Ci sono già passato da queste parti, fra queste righe. Il motivo si chiamava Brittany Howard. Un motivo fantastico, Gospel Song cantata dal vivo, una performance sublime.
Ci ritorno per Chet Faker, una data sold out da mesi che, giusto per ricordarlo – deviazione professionale, sul mercato secondario ha fatto salire il prezzo a prezzi alti. £75 a biglietto.
Riesco ad averne conferma fuori dalla stazione, dato che nei 5 minuti in cui aspetto che arrivi la mia ragazza, mi viene chiesto 50 volte se ho biglietti da vendere?
Anyway, entriamo al Coronet e capisco che forse poi E&C non è cambiata così tanto: ci sono i metal detector alla porta, ma poi dentro riesco a constatare che la faccia più pericolosa è quella di un’irlandese sbarbato e sbronzo che ci sta provando con una ragazza. ah, prima o poi mio caro, ti renderai conto di non riuscire a toccarti le mani abbracciandola e sarà troppo tardi.
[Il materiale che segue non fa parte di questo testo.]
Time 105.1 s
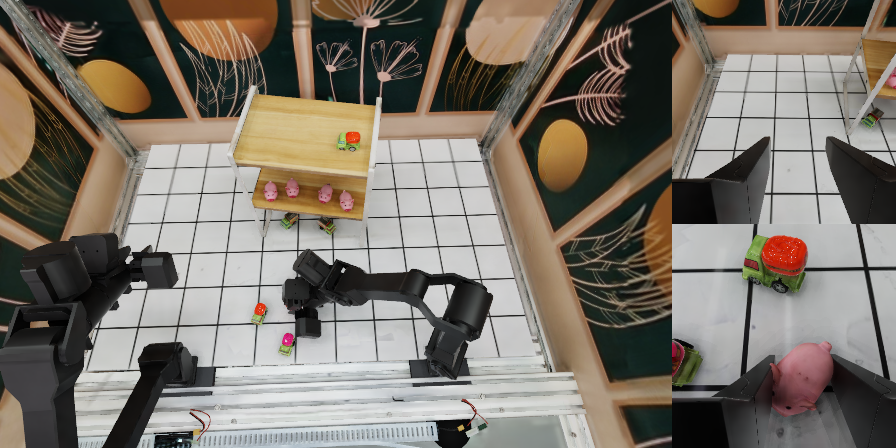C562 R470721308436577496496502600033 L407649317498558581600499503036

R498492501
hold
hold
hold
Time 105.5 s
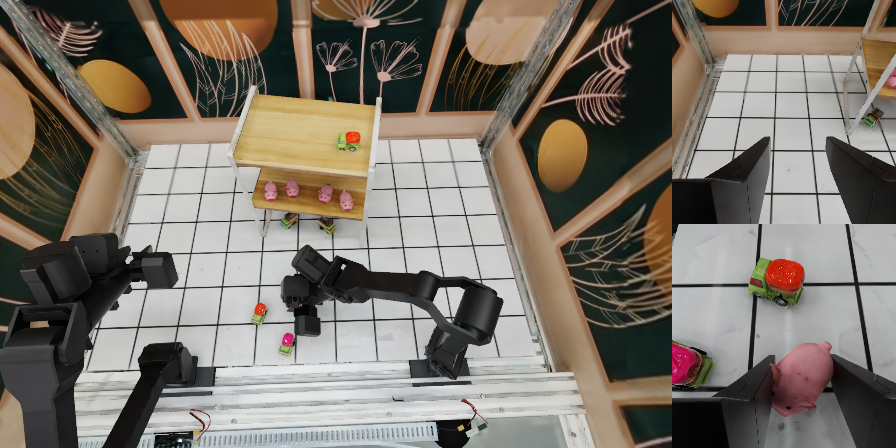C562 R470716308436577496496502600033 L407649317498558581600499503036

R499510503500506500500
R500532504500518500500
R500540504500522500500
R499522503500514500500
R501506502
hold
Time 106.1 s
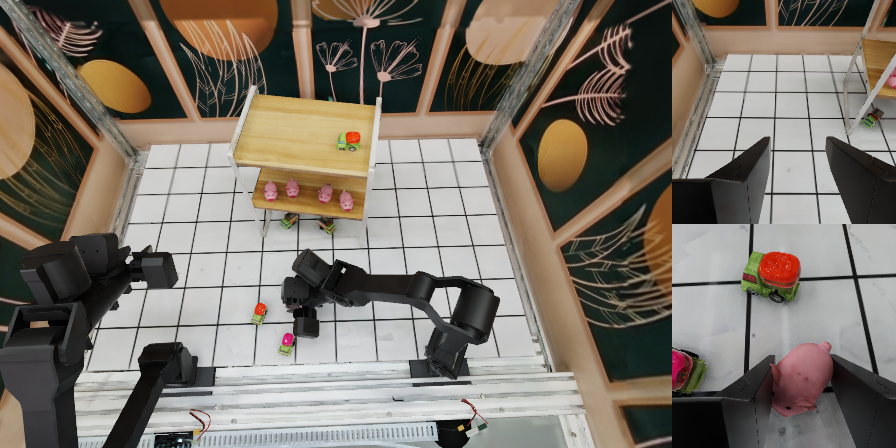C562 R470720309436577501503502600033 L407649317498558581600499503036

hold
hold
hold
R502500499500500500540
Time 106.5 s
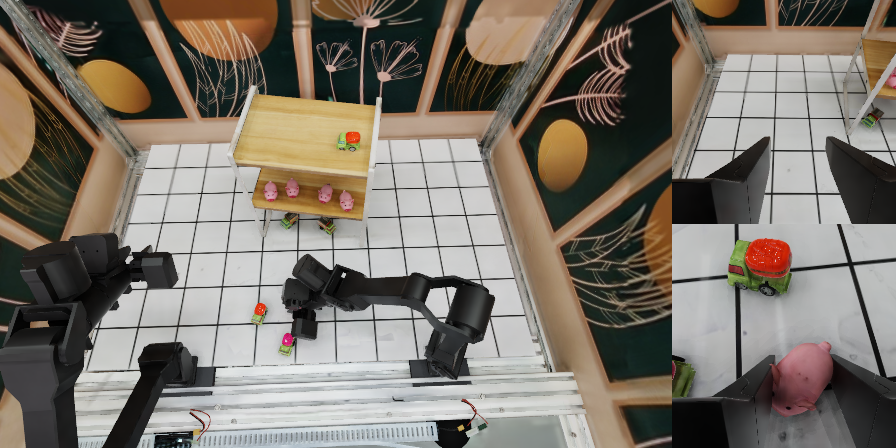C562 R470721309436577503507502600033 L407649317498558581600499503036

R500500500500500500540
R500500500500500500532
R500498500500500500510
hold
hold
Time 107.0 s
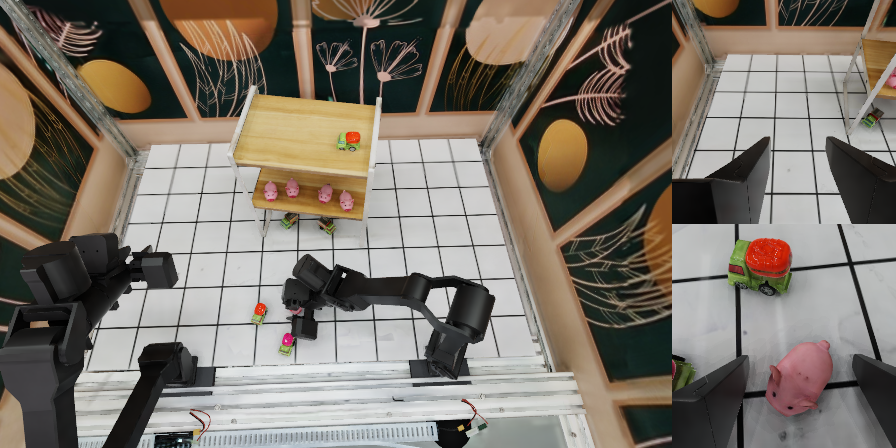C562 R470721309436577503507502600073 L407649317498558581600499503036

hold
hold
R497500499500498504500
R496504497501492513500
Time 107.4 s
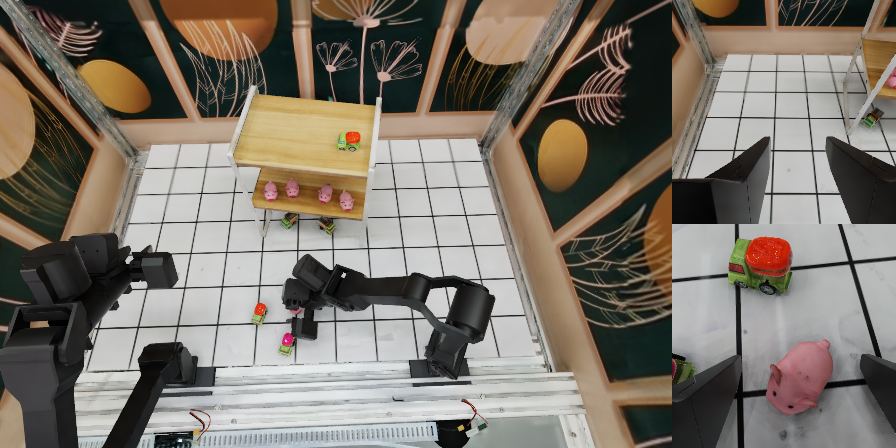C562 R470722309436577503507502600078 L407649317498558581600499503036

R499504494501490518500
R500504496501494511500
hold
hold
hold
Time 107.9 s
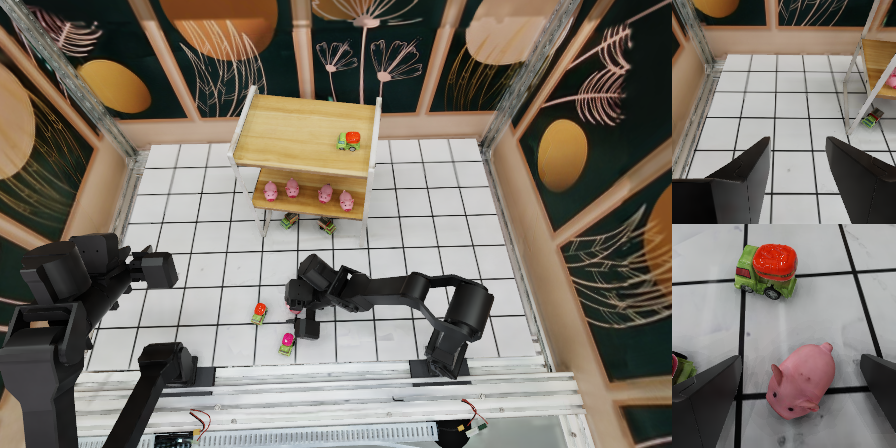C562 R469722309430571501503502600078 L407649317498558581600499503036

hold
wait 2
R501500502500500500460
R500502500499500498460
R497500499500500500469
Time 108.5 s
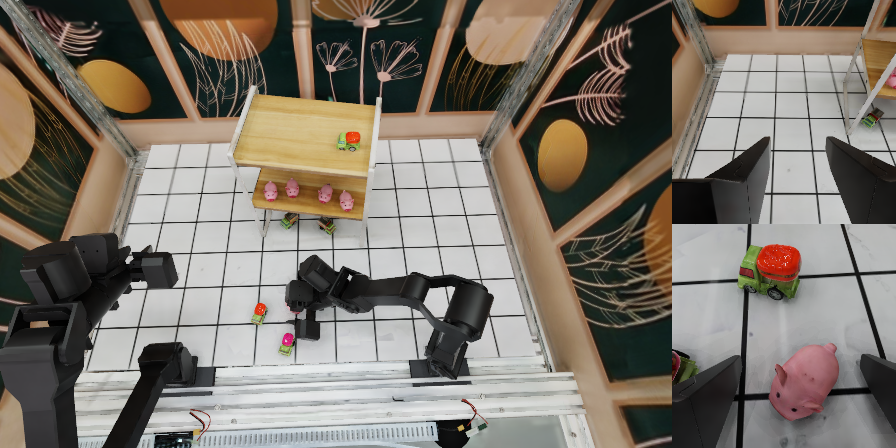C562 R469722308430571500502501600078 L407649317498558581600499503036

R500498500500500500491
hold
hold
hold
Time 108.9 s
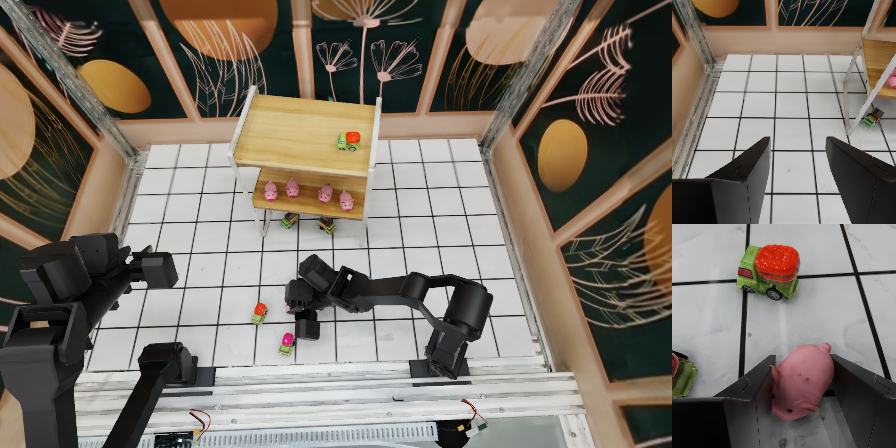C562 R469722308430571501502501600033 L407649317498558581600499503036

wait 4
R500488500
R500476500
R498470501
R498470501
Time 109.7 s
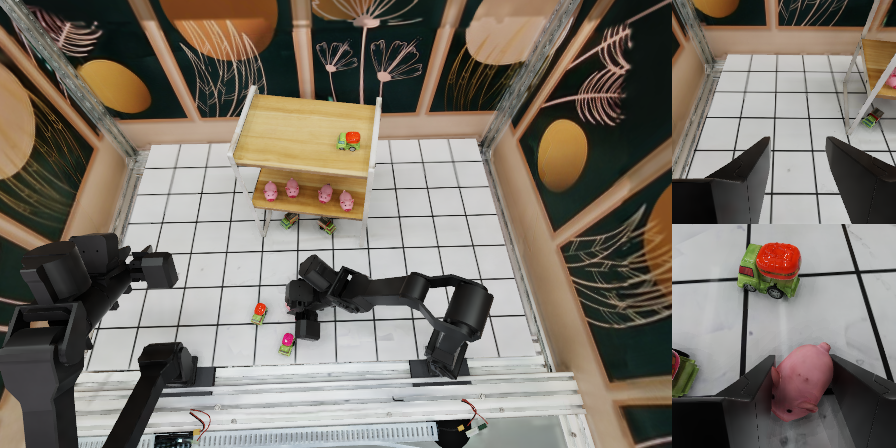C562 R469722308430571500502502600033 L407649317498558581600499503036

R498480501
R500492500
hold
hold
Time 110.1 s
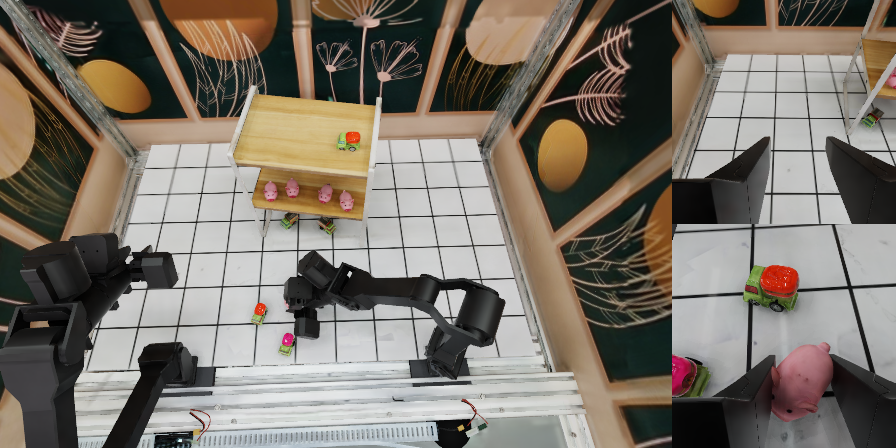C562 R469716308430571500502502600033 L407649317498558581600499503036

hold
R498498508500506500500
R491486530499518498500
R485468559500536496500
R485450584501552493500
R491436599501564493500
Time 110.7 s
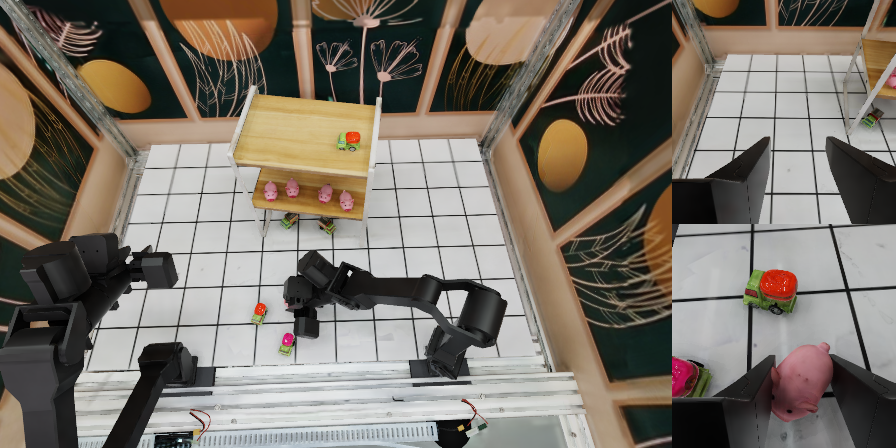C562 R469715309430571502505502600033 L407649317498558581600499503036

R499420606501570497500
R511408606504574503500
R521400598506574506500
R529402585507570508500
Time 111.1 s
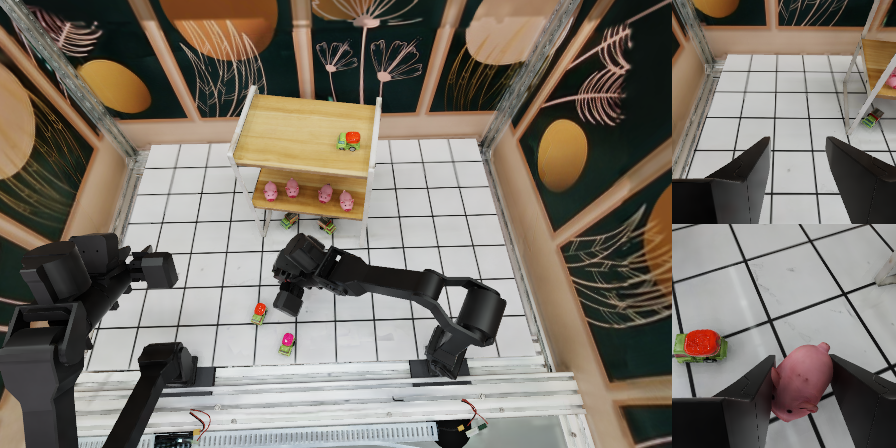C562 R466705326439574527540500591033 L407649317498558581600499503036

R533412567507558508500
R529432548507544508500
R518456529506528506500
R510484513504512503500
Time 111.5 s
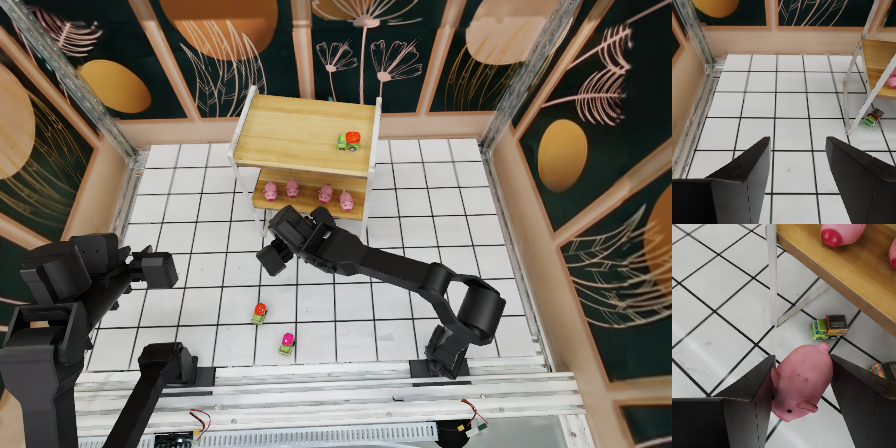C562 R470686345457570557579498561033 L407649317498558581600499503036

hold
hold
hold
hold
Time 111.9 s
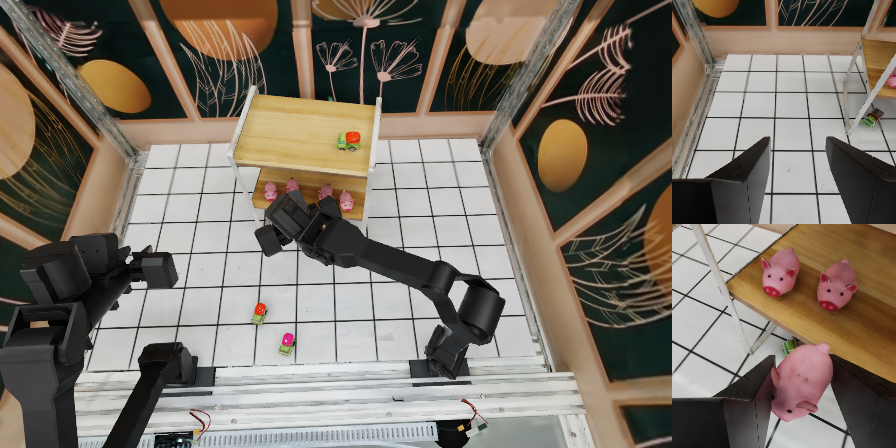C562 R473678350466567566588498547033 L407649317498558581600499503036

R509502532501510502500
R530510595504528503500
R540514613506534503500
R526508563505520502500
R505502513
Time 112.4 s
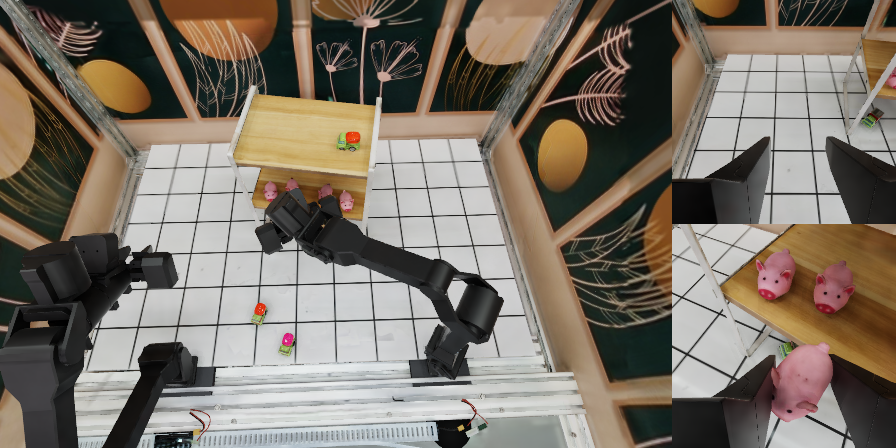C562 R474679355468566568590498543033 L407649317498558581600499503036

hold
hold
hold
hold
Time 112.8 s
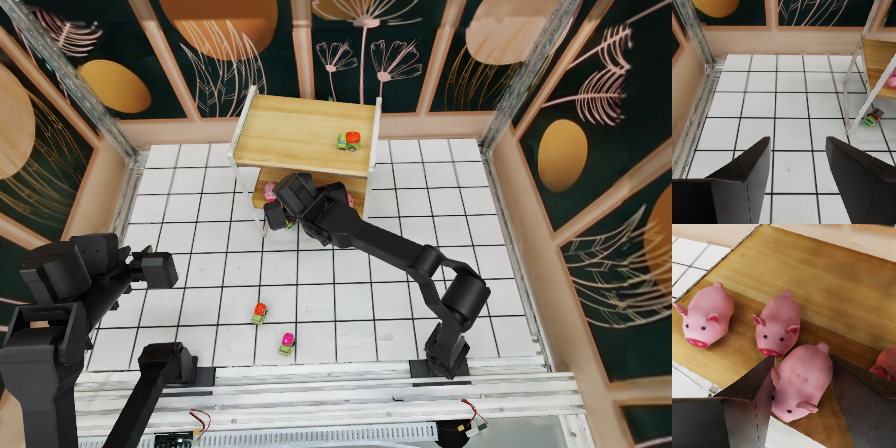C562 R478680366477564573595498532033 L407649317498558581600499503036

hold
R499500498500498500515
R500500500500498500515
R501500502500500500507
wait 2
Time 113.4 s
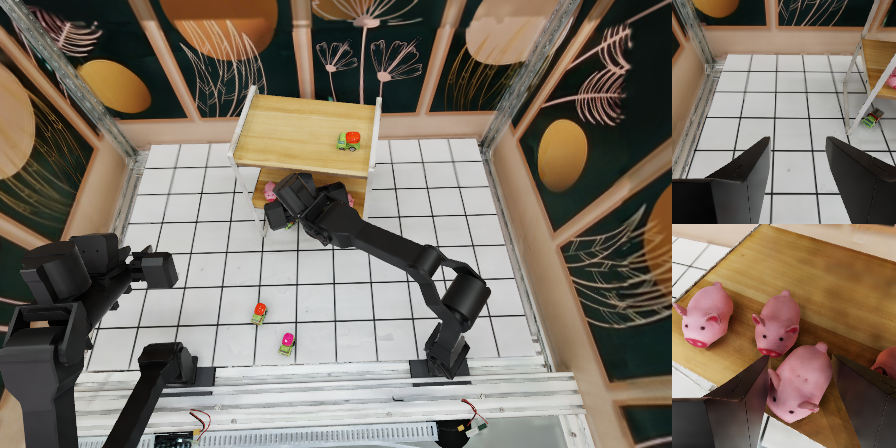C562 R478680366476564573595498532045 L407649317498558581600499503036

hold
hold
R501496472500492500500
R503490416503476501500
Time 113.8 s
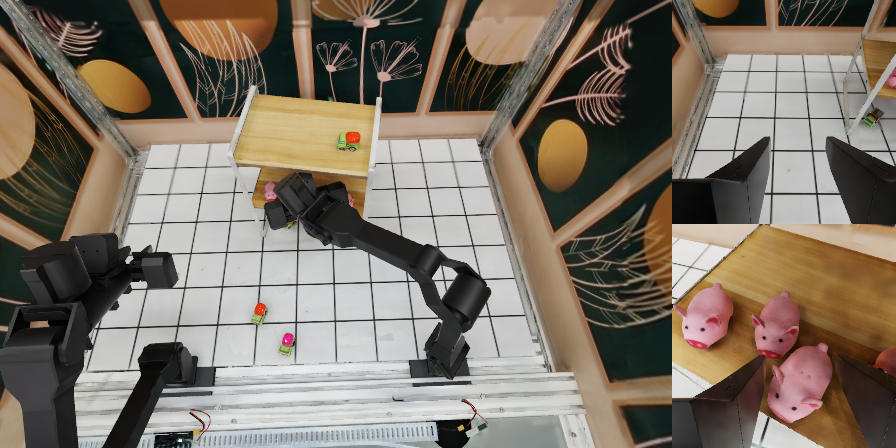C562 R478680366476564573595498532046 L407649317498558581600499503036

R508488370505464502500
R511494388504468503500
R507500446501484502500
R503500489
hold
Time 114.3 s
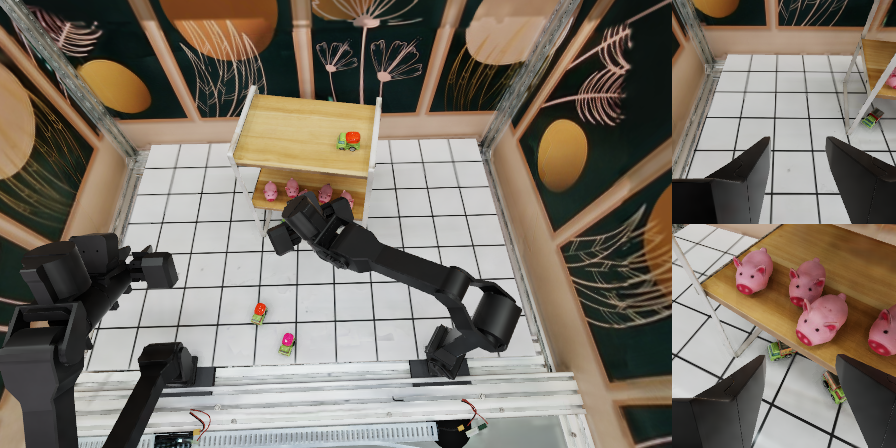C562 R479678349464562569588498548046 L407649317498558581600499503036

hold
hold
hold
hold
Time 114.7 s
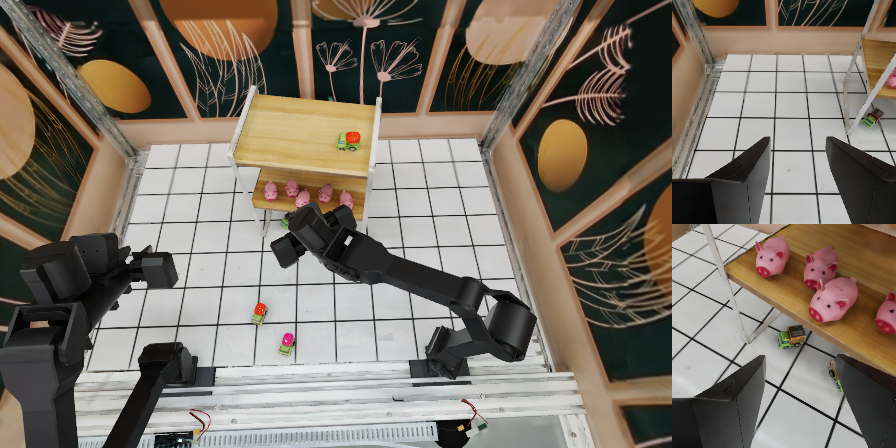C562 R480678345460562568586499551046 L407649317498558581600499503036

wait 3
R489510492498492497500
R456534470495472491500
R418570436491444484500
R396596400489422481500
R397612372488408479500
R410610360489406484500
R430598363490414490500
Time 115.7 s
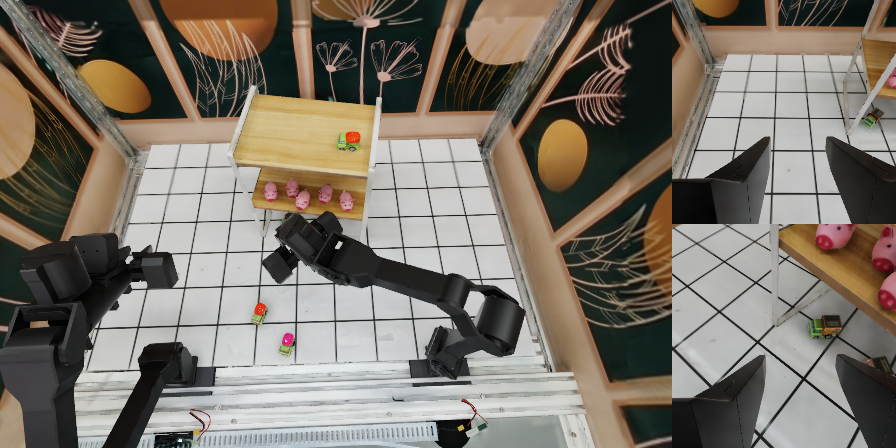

Il Theatre è al massimo della capacità, lo chiamano over-booking. Si hanno difficoltà a passare dalle scale, ma riesco a scavarmi un angolo nella platea, ma per non perdere tale vantaggio, devo rinunciare alla second pinta. Apre DjMum, un ragazzo volenteroso che ci fa scoprire l’imbarazzo di vedere una band andare via senza applausi.
Arriva Chet Faker sul palco e parte il delirio. I primi 20 minuti sono fatti in solo, con un faro che da dietro lo illumina quasi divinamente e cambia colore ed atmosfera ad ogni canzone. Qualche pezzo da Built On Glass, qualche pezzo dagli EP precedenti ed un’improvvisazione elettro-prog davvero notevole. Poi arrivano basso e batteria per aiutarlo ad eseguire le hit: To Me, Release Your Problems, No Advice, Cigarettes and Loneliness.
Quando riconosco le note di To Me siamo quasi alla fine, che viene poi sancita dai due singoli Gold e Talk Is Cheap. Finale prevedibile. Un po’ meno – molto meno- la versione finale piano e voce di Talk Is Cheap: intensissima ed impeccabile.
Mi resta un solo rammarico, quello che a quel punto della serata, schiacciato dai vicini, mi ero allontanato nel fondo della sala. CI rivedremo posto Chet, sicuramente in un posto dove sarà più facile trovare posto. Giusto perché come sai, dal Coronet non ci si passa mai per caso.